Recursive functions are the natural way to express iterations in a functional programming langauge, but in R, they can be significantly slower than loop-versions and for moderately long sequences or moderately deep trees, recursive functions will reach a limit imposted on them by the stack limit.

There are known solutions to these problems, as long as functions are written to be tail-recursive, meaning that the return value of a function is either a base value or another recursive call, but where we do not call recursively to then do something with the result.

The goal of tailr is to automatically transform tail-recursive functions into loops or trampolines.

Installation

You can install the released version of tailr from CRAN using

install.packages("tailr")

You can install tailr from GitHub with:

# install.packages("devtools")
devtools::install_github("mailund/tailr")

Examples

We can take a classical recursive function and write it in a tail-recursive form using an accumulator:

factorial <- function(n, acc = 1) {
    if (n <= 1) acc
    else factorial(n - 1, acc * n)
}

We can then, automatically, translate that into a looping version:

tr_factorial <- tailr::loop_transform(factorial, byte_compile = FALSE)
tr_factorial
#> function(n, acc = 1) {
#>     if (n <= 1) acc
#>     else factorial(n - 1, acc * n)
#> }

tr_factorial(100)
#> [1] 9.332622e+157

I have disabled byte compilation to make running time comparisons fair; by default it is enabled.
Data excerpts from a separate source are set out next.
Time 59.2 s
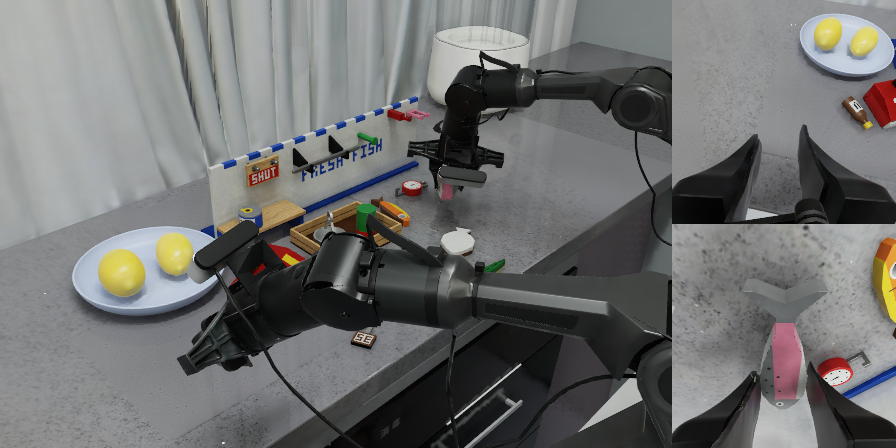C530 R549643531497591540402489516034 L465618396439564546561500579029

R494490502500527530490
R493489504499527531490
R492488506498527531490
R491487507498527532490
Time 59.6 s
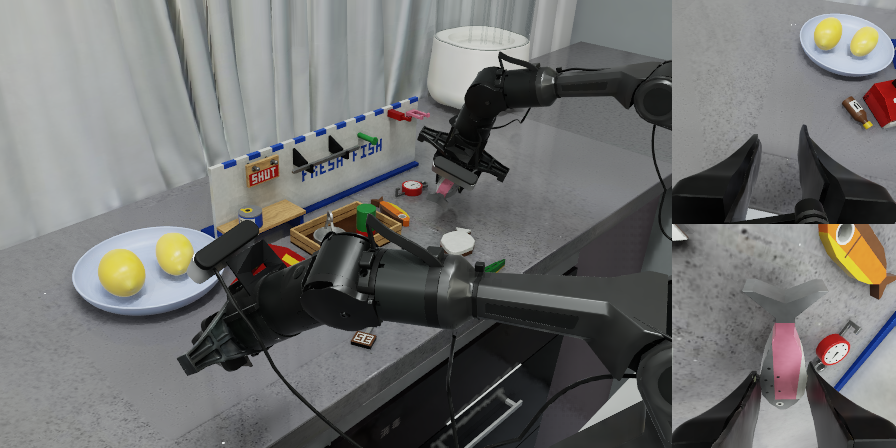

For a function as simple as factorial, though, byte compiling will not affect the running time in any substantial amount.

We can compare the running time with the recursive function and a version that is written using a loop:

loop_factorial <- function(n) {
    val <- 1
    while (n > 1) {
        val <- n * val
        n <- n - 1
    }
    val
}


n <- 1000
bm <- microbenchmark::microbenchmark(factorial(n), 
                                     loop_factorial(n), 
                                     tr_factorial(n))
bm
#> Unit: microseconds
#>               expr     min       lq      mean   median       uq      max
#>       factorial(n) 715.304 772.4265 1035.9802 863.2585 1179.665 6816.073
#>  loop_factorial(n)  51.310  51.8860   96.7987  53.6600   60.598 3491.843
#>    tr_factorial(n) 791.451 821.8215 1100.5864 907.5140 1166.180 2606.855
#>  neval
#>    100
#>    100
#>    100
boxplot(bm)

There is some overhead in using the automatically translated version over the hand-written, naturally, and for a simple function such as factorial, it is not hard to write the loop-variant instead of the recursive function.

However, consider a more complicated example. Using the pmatch package, we can create a linked list data structure as this:

library(pmatch)
llist := NIL | CONS(car, cdr : llist)

A natural way to process linked lists using pattern matching is to write recursive functions that matches different patterns of their input. A function for computing the length of a linked list can look like this:

llength <- function(llist, acc = 0) {
    cases(llist,
          NIL -> acc,
          CONS(car, cdr) -> llength(cdr, acc + 1))
}

It is reasonably simple to understand this function, whereas a looping version is somewhat more complicated. An initial attempt could look like this:

loop_llength <- function(llist) {
    acc <- 0
    repeat {
        cases(llist,
              NIL -> return(acc),
              CONS(car, cdr) -> {
                  acc <- acc + 1
                  llist <- cdr
              })
    }
}

This version will not function, however, since it tries to return from inside a call to cases, and return only works inside the immediate scope.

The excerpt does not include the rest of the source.